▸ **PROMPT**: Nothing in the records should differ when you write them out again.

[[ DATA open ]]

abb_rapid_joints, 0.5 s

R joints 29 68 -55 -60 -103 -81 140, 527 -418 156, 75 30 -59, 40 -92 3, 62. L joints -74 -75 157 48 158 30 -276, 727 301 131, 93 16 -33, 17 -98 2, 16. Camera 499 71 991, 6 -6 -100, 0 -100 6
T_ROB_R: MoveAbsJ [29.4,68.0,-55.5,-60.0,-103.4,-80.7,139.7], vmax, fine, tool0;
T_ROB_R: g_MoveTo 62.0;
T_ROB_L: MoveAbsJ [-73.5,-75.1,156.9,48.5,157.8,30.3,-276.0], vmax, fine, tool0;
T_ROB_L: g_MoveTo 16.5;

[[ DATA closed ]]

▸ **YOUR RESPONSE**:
abb_rapid_joints, 0.5 s

R joints 29 68 -55 -60 -103 -81 140, 527 -418 156, 75 30 -59, 40 -92 3, 62. L joints -74 -75 157 48 158 30 -276, 727 301 131, 93 16 -33, 17 -98 2, 16. Camera 499 71 991, 6 -6 -100, 0 -100 6
T_ROB_R: MoveAbsJ [29.4,68.0,-55.5,-60.0,-103.4,-80.7,139.7], vmax, fine, tool0;
T_ROB_R: g_MoveTo 62.0;
T_ROB_L: MoveAbsJ [-73.5,-75.1,156.9,48.5,157.8,30.3,-276.0], vmax, fine, tool0;
T_ROB_L: g_MoveTo 16.5;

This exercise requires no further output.